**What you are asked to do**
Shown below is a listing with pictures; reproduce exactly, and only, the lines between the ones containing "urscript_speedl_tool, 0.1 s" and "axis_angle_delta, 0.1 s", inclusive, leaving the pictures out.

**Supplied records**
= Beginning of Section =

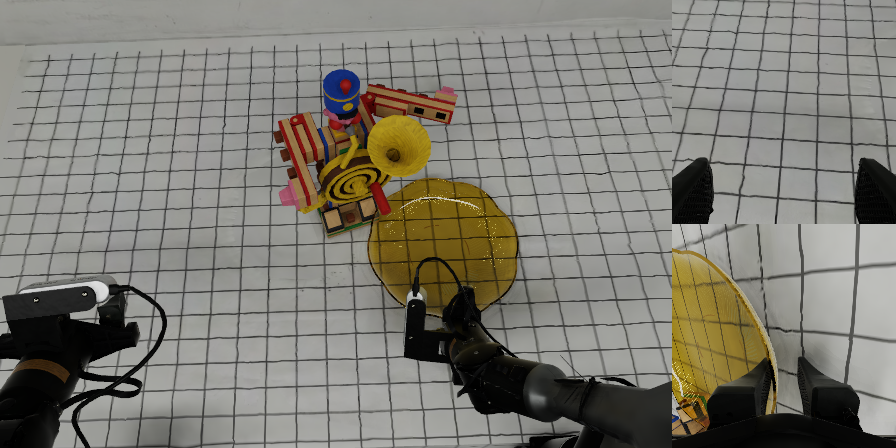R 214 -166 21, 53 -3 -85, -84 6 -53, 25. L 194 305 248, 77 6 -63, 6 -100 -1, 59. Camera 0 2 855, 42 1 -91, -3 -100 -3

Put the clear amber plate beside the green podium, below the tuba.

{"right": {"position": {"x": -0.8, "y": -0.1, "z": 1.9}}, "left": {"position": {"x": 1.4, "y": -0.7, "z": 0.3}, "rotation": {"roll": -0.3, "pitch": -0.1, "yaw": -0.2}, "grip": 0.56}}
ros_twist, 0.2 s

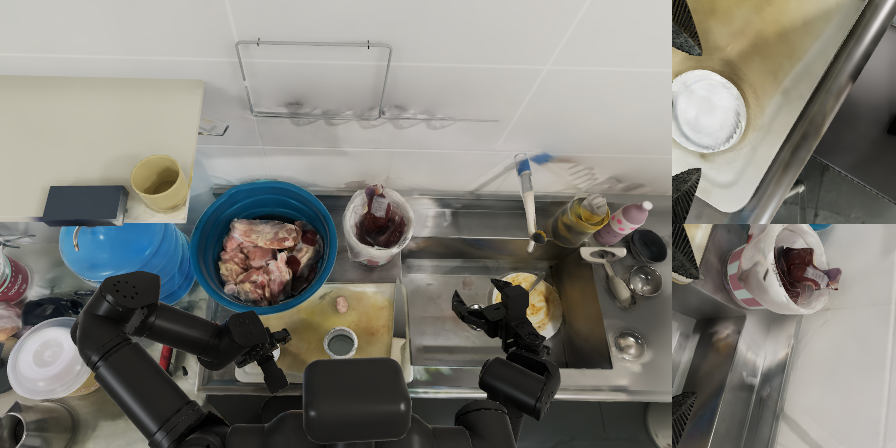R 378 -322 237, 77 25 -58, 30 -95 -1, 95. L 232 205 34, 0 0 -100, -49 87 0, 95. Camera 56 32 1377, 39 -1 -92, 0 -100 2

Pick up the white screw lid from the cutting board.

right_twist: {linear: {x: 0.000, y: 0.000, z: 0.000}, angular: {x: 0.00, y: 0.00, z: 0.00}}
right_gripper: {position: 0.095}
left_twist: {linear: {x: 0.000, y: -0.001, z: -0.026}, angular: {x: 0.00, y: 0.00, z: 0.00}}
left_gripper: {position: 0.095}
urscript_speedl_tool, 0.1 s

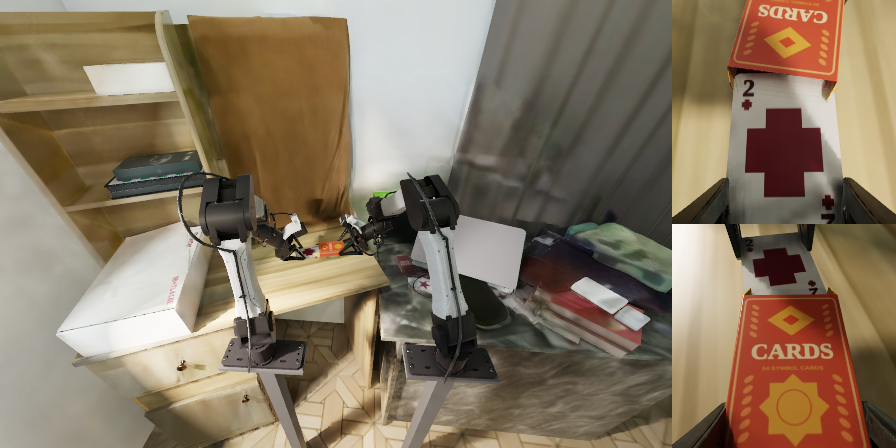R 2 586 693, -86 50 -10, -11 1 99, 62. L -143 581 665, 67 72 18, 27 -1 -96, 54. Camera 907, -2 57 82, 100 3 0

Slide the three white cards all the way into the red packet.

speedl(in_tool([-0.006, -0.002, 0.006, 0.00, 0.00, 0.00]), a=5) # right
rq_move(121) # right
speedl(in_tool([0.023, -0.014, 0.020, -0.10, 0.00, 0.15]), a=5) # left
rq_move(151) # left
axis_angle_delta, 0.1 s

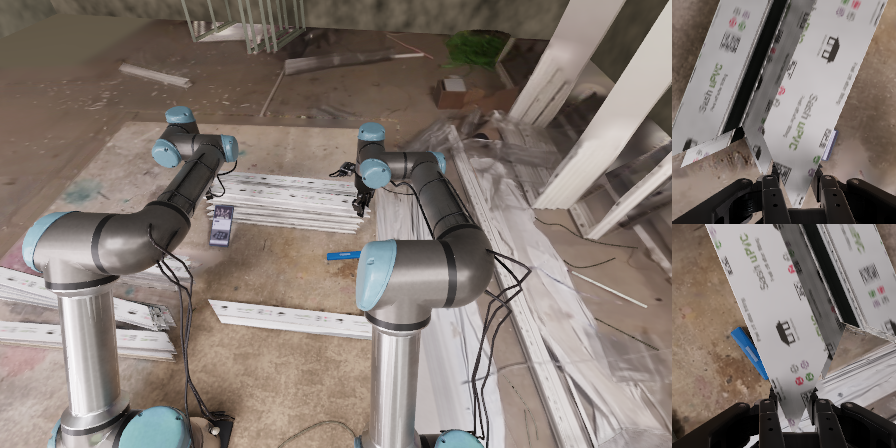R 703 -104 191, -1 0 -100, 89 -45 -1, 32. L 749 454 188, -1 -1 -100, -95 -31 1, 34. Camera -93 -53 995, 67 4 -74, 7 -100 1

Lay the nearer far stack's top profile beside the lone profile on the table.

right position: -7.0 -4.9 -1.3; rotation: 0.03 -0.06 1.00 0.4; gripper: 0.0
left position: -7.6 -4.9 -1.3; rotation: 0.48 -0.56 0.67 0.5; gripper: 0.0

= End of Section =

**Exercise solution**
urscript_speedl_tool, 0.1 s

R 2 586 693, -86 50 -10, -11 1 99, 62. L -143 581 665, 67 72 18, 27 -1 -96, 54. Camera 907, -2 57 82, 100 3 0

Slide the three white cards all the way into the red packet.

speedl(in_tool([-0.006, -0.002, 0.006, 0.00, 0.00, 0.00]), a=5) # right
rq_move(121) # right
speedl(in_tool([0.023, -0.014, 0.020, -0.10, 0.00, 0.15]), a=5) # left
rq_move(151) # left
axis_angle_delta, 0.1 s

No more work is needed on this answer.